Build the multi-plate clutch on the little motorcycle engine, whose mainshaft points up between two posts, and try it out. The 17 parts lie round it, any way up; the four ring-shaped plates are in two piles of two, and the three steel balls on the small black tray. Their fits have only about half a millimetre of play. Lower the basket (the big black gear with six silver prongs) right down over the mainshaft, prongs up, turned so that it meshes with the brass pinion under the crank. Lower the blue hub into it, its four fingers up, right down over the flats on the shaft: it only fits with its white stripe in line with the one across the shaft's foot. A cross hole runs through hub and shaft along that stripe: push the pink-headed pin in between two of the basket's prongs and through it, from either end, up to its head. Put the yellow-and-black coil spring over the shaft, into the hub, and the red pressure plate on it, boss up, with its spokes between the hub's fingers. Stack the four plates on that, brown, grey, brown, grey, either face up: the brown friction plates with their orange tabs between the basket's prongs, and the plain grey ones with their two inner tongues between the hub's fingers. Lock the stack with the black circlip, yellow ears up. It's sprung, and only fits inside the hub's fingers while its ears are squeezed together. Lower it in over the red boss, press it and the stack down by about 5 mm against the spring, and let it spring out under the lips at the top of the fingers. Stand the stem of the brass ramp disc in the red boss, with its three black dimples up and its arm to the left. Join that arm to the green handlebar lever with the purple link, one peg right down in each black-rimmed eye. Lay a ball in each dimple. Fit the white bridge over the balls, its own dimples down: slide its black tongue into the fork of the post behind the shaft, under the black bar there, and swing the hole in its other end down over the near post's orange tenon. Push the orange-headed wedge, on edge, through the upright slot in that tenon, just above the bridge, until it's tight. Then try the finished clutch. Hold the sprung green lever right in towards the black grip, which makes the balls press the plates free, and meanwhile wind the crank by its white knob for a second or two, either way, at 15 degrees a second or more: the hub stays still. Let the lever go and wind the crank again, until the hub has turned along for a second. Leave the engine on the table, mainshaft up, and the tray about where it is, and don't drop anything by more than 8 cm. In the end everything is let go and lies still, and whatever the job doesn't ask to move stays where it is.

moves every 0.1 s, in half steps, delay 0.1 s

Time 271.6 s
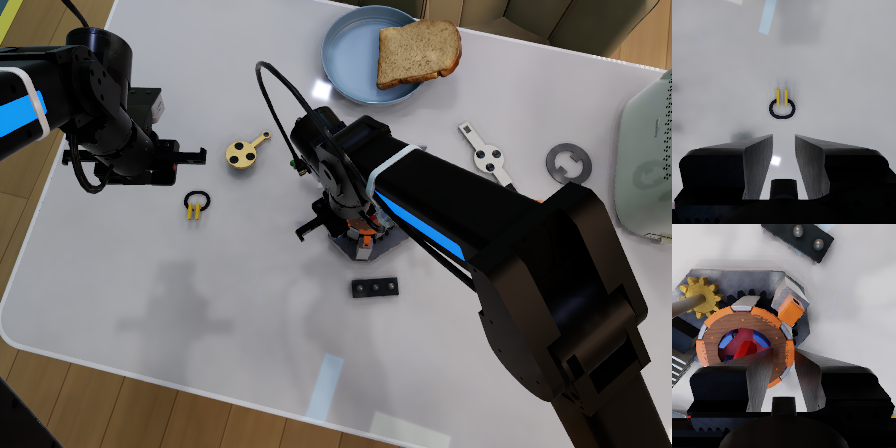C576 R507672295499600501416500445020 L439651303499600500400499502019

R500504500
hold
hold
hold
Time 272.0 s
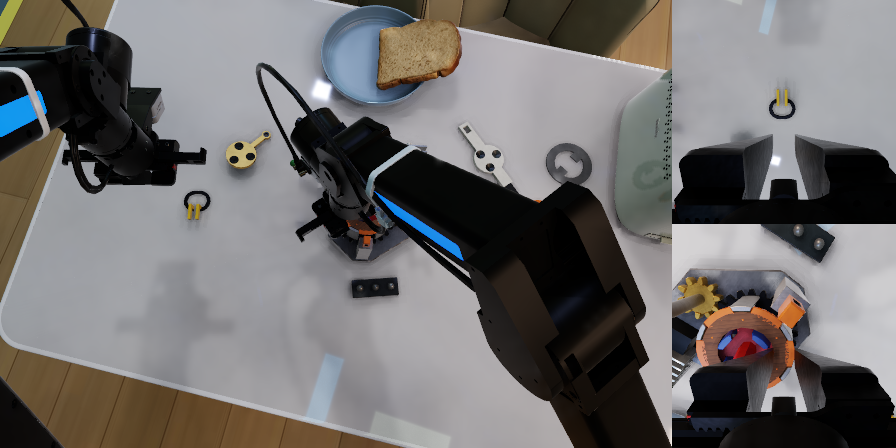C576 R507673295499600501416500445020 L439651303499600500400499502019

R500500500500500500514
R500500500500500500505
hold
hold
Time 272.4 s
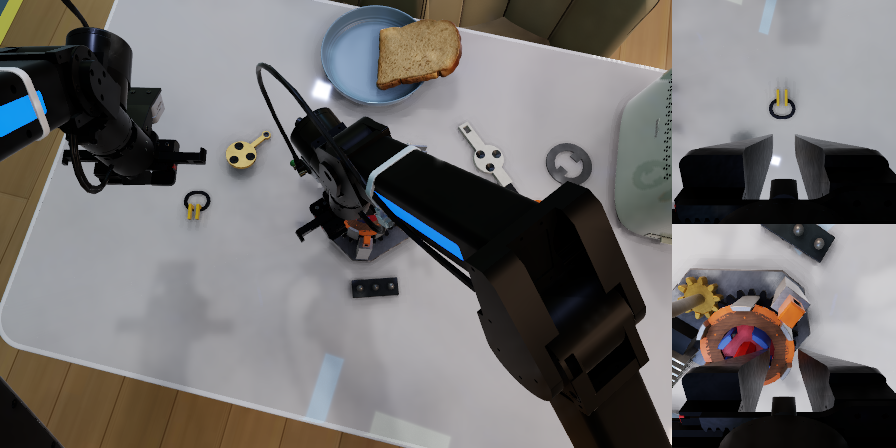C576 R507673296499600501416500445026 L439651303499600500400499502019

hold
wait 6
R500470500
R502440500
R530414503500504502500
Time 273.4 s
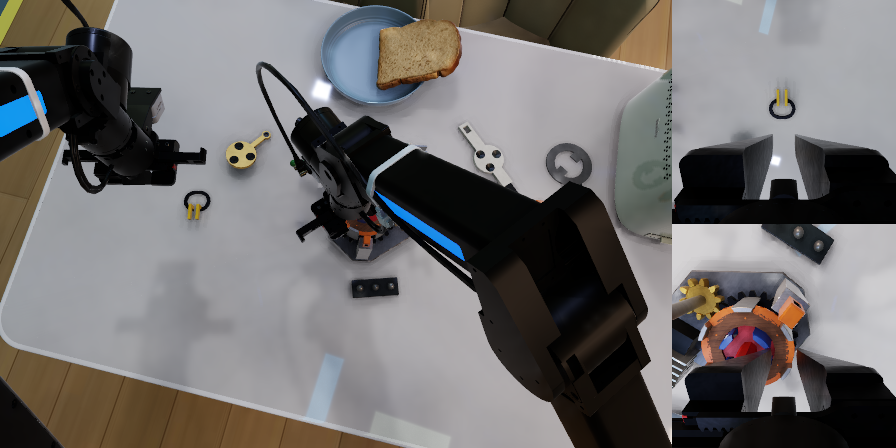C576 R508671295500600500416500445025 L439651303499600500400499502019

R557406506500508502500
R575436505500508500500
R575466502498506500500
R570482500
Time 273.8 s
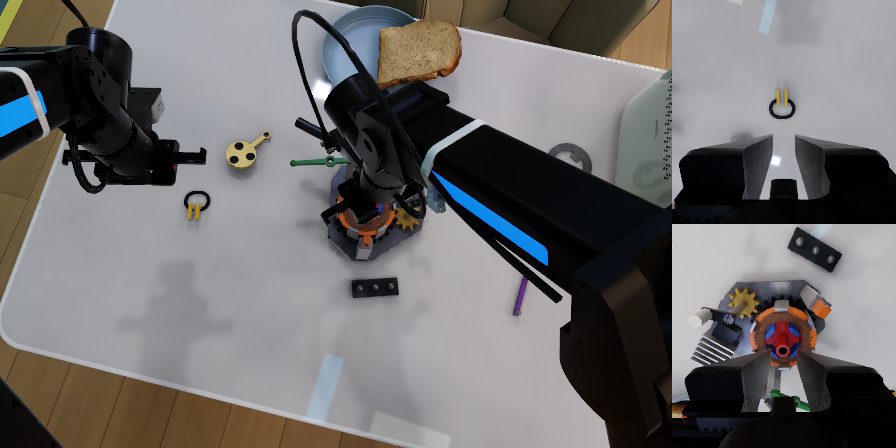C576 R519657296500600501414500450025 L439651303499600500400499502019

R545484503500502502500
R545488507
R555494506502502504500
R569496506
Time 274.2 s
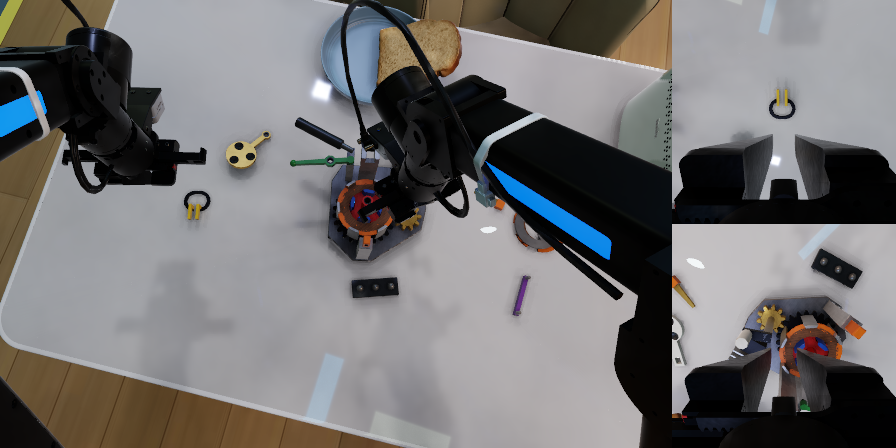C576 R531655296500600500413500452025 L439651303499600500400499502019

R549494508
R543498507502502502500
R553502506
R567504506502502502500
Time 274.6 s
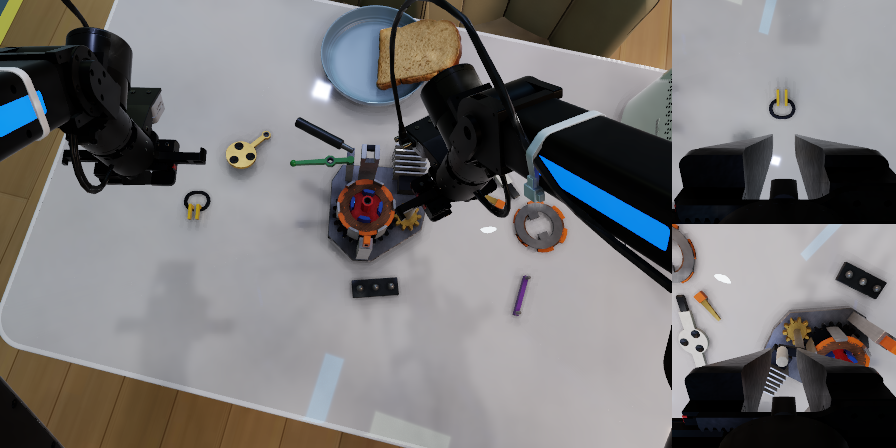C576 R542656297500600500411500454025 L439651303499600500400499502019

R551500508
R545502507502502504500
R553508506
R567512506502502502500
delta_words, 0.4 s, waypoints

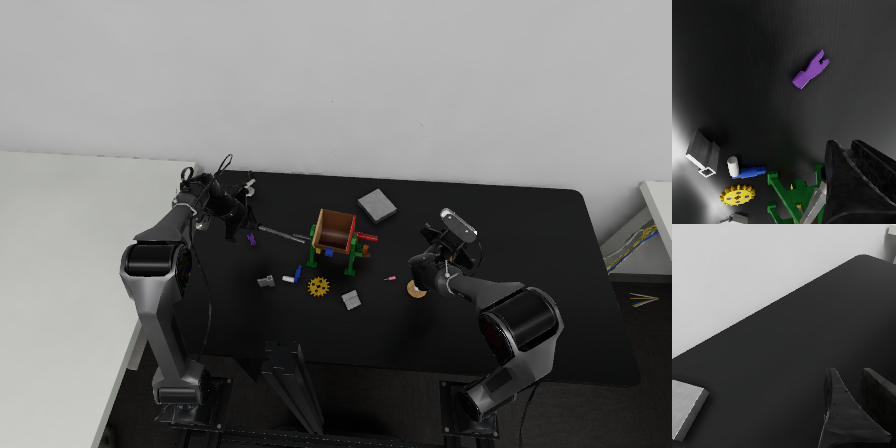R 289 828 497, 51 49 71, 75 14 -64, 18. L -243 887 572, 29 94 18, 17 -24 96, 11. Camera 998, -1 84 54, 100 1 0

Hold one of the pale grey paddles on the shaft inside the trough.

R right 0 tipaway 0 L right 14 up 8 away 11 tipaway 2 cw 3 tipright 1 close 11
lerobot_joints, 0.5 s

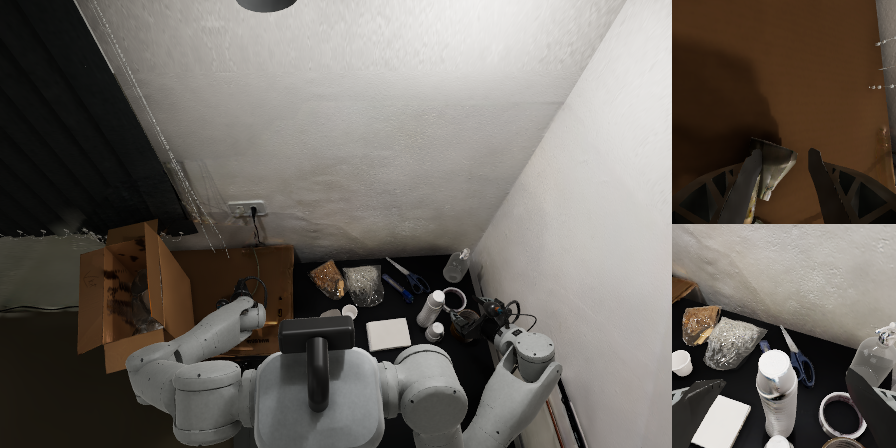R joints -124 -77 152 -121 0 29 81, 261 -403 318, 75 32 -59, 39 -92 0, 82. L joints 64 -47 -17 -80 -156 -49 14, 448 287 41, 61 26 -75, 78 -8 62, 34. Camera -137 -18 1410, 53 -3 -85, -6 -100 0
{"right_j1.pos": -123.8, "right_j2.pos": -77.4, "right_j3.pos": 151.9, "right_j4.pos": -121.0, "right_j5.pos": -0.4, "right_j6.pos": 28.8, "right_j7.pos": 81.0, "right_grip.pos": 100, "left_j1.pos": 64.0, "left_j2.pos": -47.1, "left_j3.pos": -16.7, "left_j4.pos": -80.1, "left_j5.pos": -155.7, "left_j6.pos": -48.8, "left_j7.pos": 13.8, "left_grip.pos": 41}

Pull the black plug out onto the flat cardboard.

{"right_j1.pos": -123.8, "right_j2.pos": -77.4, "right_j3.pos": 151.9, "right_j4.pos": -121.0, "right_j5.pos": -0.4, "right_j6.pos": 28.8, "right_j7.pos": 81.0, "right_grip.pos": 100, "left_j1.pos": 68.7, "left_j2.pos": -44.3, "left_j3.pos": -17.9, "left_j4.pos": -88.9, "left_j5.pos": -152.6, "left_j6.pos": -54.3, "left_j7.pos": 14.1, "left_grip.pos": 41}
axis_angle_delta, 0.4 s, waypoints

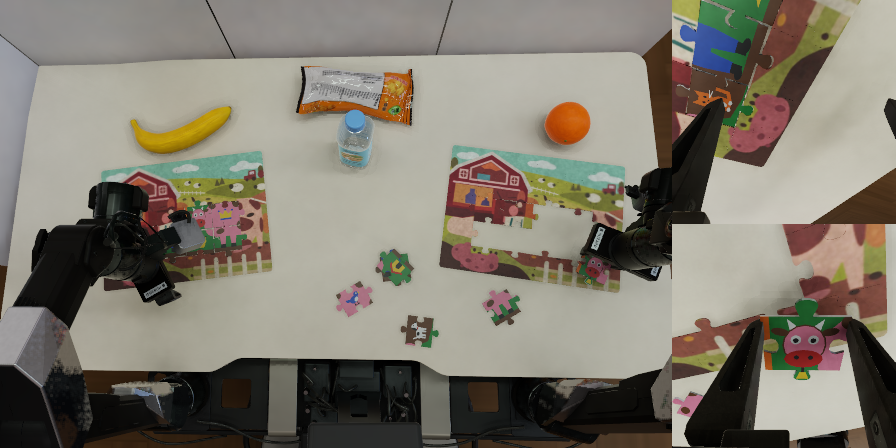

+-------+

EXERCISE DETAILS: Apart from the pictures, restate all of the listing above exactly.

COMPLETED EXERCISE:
Build the multi-plate clutch on the little motorcycle engine, whose mainshaft points up between two posts, and try it out. The 17 parts lie round it, any way up; the four ring-shaped plates are in two piles of two, and the three steel balls on the small black tray. Their fits have only about half a millimetre of play. Lower the basket (the big black gear with six silver prongs) right down over the mainshaft, prongs up, turned so that it meshes with the brass pinion under the crank. Lower the blue hub into it, its four fingers up, right down over the flats on the shaft: it only fits with its white stripe in line with the one across the shaft's foot. A cross hole runs through hub and shaft along that stripe: push the pink-headed pin in between two of the basket's prongs and through it, from either end, up to its head. Put the yellow-and-black coil spring over the shaft, into the hub, and the red pressure plate on it, boss up, with its spokes between the hub's fingers. Stack the four plates on that, brown, grey, brown, grey, either face up: the brown friction plates with their orange tabs between the basket's prongs, and the plain grey ones with their two inner tongues between the hub's fingers. Lock the stack with the black circlip, yellow ears up. It's sprung, and only fits inside the hub's fingers while its ears are squeezed together. Lower it in over the red boss, press it and the stack down by about 5 mm against the spring, and let it spring out under the lips at the top of the fingers. Stand the stem of the brass ramp disc in the red boss, with its three black dimples up and its arm to the left. Join that arm to the green handlebar lever with the purple link, one peg right down in each black-rimmed eye. Lay a ball in each dimple. Fit the white bridge over the balls, its own dimples down: slide its black tongue into the fork of the post behind the shaft, under the black bar there, and swing the hole in its other end down over the near post's orange tenon. Push the orange-headed wedge, on edge, through the upright slot in that tenon, just above the bridge, until it's tight. Then try the finished clutch. Hold the sprung green lever right in towards the black grip, which makes the balls press the plates free, and meanwhile wind the crank by its white knob for a second or two, either way, at 15 degrees a second or more: the hub stays still. Let the lever go and wind the crank again, until the hub has turned along for a second. Leave the engine on the table, mainshaft up, and the tray about where it is, and don't drop anything by more than 8 cm. In the end everything is let go and lies still, and whatever the job doesn't ask to move stays where it is.

moves every 0.1 s, in half steps, delay 0.1 s

Time 271.6 s
C576 R507672295499600501416500445020 L439651303499600500400499502019

R500504500
hold
hold
hold
Time 272.0 s
C576 R507673295499600501416500445020 L439651303499600500400499502019

R500500500500500500514
R500500500500500500505
hold
hold
Time 272.4 s
C576 R507673296499600501416500445026 L439651303499600500400499502019

hold
wait 6
R500470500
R502440500
R530414503500504502500
Time 273.4 s
C576 R508671295500600500416500445025 L439651303499600500400499502019

R557406506500508502500
R575436505500508500500
R575466502498506500500
R570482500
Time 273.8 s
C576 R519657296500600501414500450025 L439651303499600500400499502019

R545484503500502502500
R545488507
R555494506502502504500
R569496506
Time 274.2 s
C576 R531655296500600500413500452025 L439651303499600500400499502019

R549494508
R543498507502502502500
R553502506
R567504506502502502500
Time 274.6 s
C576 R542656297500600500411500454025 L439651303499600500400499502019

R551500508
R545502507502502504500
R553508506
R567512506502502502500
delta_words, 0.4 s, waypoints

R 289 828 497, 51 49 71, 75 14 -64, 18. L -243 887 572, 29 94 18, 17 -24 96, 11. Camera 998, -1 84 54, 100 1 0

Hold one of the pale grey paddles on the shaft inside the trough.

R right 0 tipaway 0 L right 14 up 8 away 11 tipaway 2 cw 3 tipright 1 close 11
lerobot_joints, 0.5 s

R joints -124 -77 152 -121 0 29 81, 261 -403 318, 75 32 -59, 39 -92 0, 82. L joints 64 -47 -17 -80 -156 -49 14, 448 287 41, 61 26 -75, 78 -8 62, 34. Camera -137 -18 1410, 53 -3 -85, -6 -100 0
{"right_j1.pos": -123.8, "right_j2.pos": -77.4, "right_j3.pos": 151.9, "right_j4.pos": -121.0, "right_j5.pos": -0.4, "right_j6.pos": 28.8, "right_j7.pos": 81.0, "right_grip.pos": 100, "left_j1.pos": 64.0, "left_j2.pos": -47.1, "left_j3.pos": -16.7, "left_j4.pos": -80.1, "left_j5.pos": -155.7, "left_j6.pos": -48.8, "left_j7.pos": 13.8, "left_grip.pos": 41}

Pull the black plug out onto the flat cardboard.

{"right_j1.pos": -123.8, "right_j2.pos": -77.4, "right_j3.pos": 151.9, "right_j4.pos": -121.0, "right_j5.pos": -0.4, "right_j6.pos": 28.8, "right_j7.pos": 81.0, "right_grip.pos": 100, "left_j1.pos": 68.7, "left_j2.pos": -44.3, "left_j3.pos": -17.9, "left_j4.pos": -88.9, "left_j5.pos": -152.6, "left_j6.pos": -54.3, "left_j7.pos": 14.1, "left_grip.pos": 41}
axis_angle_delta, 0.4 s, waypoints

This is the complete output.